Francisco Javier Torres-Gómez*

Pathology Unit, Biothecnology Department, High Resolution Hospital. Utrera. Sevilla. Spain

*Address for Correspondence: Francisco Javier Torres-Gómez, Pathology Unit, Biothecnology Department, High Resolution Hospital, Avda, Brigadas Internacionales s/n 41710. Utrera, Sevilla, Spain, Tel: 34+629344869; Email: javiertorresgomez@yahoo.es

 

It is the dart that penetrates deep into my soul, every time I see with my own eyes how the incidence of cancer has grown in recent years. I am a pathologist. I am dedicated to diagnosing the disease from the cellular and tissue point of view. The answer to the question that haunts me may seem easy, simple, but I am not satisfied with knowing that advances in technology make it possible to diagnose a greater number of entities, many of them in early stages [1]. Of course, this statement is true. However, in recent years we have verified a greater number of cases with aggressive phenotypes, a fact that makes us ask ourselves certain questions. The first one is: Why?

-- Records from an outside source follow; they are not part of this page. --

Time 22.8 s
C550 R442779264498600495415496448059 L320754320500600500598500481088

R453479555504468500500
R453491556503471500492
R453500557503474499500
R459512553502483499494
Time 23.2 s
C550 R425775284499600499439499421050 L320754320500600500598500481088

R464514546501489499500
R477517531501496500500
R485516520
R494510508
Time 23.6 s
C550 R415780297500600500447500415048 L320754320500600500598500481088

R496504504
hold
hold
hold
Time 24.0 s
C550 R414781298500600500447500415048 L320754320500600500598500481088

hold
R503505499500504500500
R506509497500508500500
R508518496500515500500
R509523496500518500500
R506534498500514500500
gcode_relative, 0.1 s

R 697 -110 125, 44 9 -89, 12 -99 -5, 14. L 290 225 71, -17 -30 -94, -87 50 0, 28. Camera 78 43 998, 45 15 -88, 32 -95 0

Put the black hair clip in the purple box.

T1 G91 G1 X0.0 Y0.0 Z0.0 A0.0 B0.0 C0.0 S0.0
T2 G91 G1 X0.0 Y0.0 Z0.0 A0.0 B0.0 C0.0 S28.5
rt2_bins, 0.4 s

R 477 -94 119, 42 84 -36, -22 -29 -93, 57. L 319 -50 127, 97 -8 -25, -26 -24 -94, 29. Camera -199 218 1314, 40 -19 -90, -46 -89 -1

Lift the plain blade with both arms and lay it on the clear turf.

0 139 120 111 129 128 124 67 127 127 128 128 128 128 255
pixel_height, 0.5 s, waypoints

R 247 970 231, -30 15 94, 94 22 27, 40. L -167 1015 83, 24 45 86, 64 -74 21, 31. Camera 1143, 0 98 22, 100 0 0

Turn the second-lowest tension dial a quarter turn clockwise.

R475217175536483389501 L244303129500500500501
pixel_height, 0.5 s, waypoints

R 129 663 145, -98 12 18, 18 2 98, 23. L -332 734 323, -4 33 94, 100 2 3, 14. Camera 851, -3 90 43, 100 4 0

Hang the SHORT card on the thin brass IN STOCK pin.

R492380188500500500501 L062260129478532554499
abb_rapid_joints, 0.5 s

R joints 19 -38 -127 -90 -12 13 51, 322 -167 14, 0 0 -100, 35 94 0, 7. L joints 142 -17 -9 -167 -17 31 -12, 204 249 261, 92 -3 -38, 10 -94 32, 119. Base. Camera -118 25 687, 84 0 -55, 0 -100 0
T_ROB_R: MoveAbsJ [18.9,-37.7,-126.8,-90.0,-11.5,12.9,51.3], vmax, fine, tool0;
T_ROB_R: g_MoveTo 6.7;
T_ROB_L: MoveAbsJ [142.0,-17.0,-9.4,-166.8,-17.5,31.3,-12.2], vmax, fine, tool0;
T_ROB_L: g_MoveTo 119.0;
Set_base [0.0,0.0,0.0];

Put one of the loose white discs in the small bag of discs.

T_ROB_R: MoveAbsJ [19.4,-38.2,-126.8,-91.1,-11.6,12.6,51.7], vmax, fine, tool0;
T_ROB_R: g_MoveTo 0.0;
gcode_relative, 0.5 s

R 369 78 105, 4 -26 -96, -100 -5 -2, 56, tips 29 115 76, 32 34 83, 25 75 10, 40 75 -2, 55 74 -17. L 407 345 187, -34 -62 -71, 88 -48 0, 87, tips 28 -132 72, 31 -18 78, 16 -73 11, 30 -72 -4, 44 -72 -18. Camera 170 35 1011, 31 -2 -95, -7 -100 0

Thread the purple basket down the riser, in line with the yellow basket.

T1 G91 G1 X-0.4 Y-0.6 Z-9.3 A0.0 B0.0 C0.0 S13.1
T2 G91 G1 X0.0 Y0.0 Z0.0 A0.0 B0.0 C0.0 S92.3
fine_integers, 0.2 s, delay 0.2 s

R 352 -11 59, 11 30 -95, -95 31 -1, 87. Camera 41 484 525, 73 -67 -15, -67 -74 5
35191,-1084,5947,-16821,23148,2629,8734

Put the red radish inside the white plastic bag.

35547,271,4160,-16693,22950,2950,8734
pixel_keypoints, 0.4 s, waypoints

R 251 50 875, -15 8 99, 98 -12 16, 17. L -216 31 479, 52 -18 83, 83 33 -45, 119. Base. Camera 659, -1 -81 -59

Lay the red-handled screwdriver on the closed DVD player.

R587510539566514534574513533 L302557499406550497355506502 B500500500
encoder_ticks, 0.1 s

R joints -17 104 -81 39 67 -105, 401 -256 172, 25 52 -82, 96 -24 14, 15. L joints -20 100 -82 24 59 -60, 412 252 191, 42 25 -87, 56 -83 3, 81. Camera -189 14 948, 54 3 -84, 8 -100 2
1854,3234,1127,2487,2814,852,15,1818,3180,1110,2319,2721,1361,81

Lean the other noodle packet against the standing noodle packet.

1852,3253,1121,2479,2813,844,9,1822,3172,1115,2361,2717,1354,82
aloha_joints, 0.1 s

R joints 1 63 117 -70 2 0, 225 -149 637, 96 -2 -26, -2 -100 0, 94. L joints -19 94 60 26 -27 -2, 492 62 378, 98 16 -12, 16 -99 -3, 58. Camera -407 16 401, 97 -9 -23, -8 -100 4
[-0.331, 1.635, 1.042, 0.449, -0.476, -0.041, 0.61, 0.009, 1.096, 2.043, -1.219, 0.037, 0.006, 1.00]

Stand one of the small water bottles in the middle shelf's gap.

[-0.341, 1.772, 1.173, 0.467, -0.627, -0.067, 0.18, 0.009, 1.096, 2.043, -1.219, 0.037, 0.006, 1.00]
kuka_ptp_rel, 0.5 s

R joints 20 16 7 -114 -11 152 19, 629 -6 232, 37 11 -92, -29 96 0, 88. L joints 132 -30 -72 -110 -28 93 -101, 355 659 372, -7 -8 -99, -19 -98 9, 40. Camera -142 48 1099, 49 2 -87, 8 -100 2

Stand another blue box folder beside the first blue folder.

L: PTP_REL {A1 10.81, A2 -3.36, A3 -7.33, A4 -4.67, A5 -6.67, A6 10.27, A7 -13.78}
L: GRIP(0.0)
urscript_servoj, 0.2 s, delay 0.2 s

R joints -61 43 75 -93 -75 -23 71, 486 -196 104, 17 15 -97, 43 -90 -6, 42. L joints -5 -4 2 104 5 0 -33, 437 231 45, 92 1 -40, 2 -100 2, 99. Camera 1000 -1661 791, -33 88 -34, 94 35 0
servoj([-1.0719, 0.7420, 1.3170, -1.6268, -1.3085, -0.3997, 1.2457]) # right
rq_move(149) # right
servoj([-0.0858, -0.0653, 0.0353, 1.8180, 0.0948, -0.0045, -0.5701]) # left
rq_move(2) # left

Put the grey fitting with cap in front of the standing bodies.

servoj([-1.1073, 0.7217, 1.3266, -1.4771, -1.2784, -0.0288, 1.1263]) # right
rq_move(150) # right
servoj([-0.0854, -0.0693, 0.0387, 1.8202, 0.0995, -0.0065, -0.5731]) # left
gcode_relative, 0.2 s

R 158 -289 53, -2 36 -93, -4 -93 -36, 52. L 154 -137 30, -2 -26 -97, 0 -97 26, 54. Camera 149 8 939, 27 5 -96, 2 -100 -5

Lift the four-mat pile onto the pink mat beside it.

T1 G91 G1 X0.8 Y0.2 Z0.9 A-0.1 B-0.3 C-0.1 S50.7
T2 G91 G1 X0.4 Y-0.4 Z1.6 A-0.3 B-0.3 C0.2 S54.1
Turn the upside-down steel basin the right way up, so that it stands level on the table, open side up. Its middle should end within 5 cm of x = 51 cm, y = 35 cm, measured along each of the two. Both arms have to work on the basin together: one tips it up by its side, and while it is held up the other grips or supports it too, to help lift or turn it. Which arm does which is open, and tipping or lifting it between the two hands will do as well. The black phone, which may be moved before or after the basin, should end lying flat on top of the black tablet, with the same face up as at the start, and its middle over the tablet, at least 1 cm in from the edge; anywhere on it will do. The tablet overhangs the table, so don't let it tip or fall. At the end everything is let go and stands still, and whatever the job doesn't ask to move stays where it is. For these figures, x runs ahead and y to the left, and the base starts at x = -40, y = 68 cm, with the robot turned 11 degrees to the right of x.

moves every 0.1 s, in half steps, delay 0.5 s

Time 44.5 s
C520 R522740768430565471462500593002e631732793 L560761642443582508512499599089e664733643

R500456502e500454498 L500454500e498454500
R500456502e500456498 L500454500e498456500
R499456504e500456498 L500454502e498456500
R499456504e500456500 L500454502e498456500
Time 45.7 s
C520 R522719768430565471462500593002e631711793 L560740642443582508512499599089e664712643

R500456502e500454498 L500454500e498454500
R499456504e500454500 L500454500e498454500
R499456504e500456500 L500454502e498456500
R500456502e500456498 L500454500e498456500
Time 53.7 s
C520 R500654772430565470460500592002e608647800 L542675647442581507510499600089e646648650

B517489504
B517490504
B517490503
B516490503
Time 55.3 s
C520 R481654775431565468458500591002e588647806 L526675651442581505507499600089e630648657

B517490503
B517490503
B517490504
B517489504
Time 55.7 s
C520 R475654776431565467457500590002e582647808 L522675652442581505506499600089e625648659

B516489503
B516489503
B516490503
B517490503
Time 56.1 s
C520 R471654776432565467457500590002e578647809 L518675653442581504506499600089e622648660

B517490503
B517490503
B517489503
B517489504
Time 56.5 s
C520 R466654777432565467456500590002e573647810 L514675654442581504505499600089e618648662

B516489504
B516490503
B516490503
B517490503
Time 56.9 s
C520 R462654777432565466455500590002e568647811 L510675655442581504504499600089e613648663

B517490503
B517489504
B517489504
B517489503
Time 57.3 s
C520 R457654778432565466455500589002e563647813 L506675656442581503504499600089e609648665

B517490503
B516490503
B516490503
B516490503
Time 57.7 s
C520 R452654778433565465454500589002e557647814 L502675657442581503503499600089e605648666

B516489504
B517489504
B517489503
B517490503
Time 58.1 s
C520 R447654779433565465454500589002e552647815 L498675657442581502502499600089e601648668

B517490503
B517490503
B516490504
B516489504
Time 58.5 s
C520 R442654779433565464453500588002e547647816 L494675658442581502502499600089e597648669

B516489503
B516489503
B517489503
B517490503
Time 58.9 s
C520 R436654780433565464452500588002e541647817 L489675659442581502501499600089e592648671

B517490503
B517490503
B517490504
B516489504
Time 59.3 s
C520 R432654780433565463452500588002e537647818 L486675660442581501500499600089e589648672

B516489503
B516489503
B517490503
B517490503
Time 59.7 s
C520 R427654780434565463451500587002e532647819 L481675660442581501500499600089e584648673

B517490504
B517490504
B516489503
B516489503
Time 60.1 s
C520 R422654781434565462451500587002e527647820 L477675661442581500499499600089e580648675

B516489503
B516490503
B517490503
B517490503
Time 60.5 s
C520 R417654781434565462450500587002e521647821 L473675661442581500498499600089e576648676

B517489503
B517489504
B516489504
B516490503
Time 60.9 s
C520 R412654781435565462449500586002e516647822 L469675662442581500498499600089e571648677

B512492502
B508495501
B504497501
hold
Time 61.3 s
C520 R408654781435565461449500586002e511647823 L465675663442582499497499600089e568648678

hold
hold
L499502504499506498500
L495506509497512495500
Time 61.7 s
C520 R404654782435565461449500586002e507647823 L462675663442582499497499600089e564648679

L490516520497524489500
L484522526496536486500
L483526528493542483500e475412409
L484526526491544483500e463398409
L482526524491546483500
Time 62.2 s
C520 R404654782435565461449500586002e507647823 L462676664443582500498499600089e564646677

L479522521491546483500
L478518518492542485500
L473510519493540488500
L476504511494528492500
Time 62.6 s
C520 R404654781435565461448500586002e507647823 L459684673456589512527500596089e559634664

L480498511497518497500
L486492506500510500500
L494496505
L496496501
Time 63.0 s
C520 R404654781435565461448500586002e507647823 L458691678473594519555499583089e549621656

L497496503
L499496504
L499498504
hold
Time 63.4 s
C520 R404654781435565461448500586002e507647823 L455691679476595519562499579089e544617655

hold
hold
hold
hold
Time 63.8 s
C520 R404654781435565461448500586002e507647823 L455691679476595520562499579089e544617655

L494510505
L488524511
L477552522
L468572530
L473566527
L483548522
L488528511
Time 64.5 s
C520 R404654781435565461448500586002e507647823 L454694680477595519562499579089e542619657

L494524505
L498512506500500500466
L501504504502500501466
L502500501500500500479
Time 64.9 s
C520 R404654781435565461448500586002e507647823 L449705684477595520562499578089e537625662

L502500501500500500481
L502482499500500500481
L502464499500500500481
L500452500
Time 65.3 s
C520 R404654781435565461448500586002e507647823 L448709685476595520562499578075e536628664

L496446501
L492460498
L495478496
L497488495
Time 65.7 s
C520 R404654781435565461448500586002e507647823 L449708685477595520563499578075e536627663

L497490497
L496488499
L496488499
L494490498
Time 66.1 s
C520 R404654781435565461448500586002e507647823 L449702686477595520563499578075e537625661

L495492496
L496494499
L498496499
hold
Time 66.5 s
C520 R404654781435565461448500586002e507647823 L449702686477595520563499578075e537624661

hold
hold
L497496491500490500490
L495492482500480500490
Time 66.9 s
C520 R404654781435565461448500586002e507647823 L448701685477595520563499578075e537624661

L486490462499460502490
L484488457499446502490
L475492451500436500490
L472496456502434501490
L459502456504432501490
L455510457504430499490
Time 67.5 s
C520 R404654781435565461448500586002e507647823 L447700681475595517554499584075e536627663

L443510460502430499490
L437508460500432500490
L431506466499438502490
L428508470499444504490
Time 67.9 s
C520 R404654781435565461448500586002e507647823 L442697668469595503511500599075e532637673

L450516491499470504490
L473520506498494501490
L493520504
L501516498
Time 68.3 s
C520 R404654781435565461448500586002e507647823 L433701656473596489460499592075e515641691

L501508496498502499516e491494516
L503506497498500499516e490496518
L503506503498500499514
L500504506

We know that cancer is a multifactorial disease in which genetics and different environmental factors participate. Are we witnessing the concurrence of factors that facilitate the greatest degree of neoplasms? Are habits the cause of this paradigm shift? On the table for debate is the therapeutic success of new strategies, of new drugs, of new algorithms, but the morphology is also changing. This change is exacerbated in the times of pandemic that we have lived through [2]. Pathologists attend a number of cancer diagnoses that have grown exponentially, as has the histological grade, not the staging, of it. And the initial question remains in the air, why?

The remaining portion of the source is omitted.